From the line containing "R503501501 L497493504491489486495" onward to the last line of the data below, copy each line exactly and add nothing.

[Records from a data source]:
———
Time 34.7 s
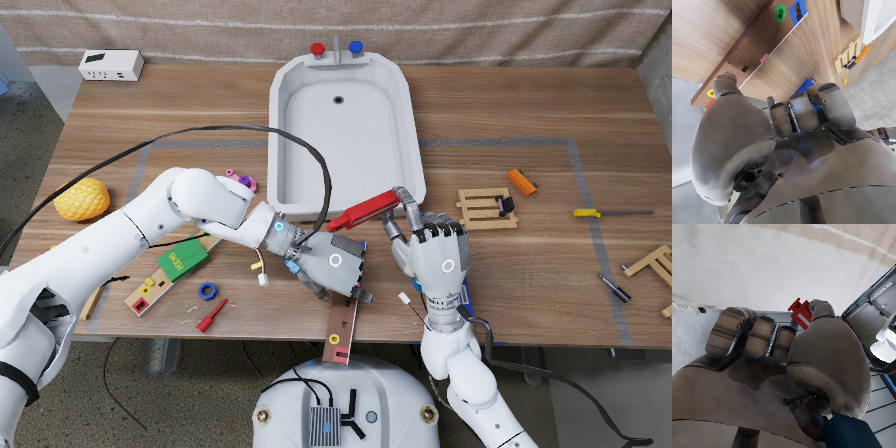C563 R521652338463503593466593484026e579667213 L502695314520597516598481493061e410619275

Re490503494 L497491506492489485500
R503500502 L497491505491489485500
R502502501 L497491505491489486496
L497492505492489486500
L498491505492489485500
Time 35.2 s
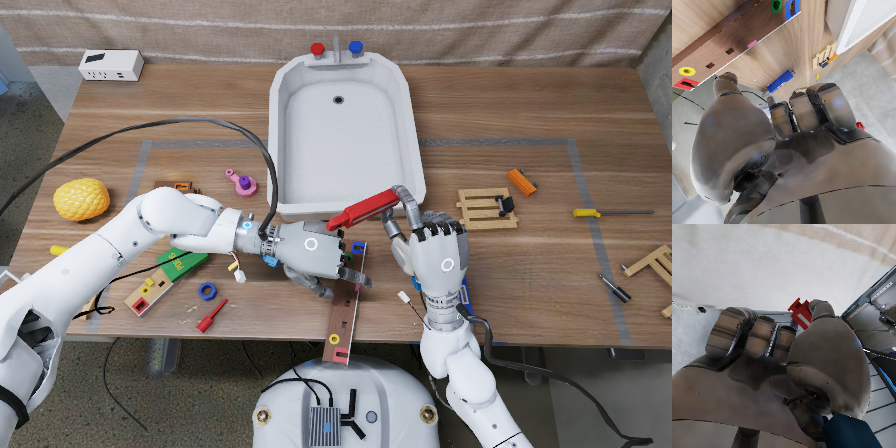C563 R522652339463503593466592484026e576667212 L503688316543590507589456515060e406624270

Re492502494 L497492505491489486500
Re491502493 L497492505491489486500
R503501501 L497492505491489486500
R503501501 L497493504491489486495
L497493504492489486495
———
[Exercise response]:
R503501501 L497493504491489486495
L497493504492489486495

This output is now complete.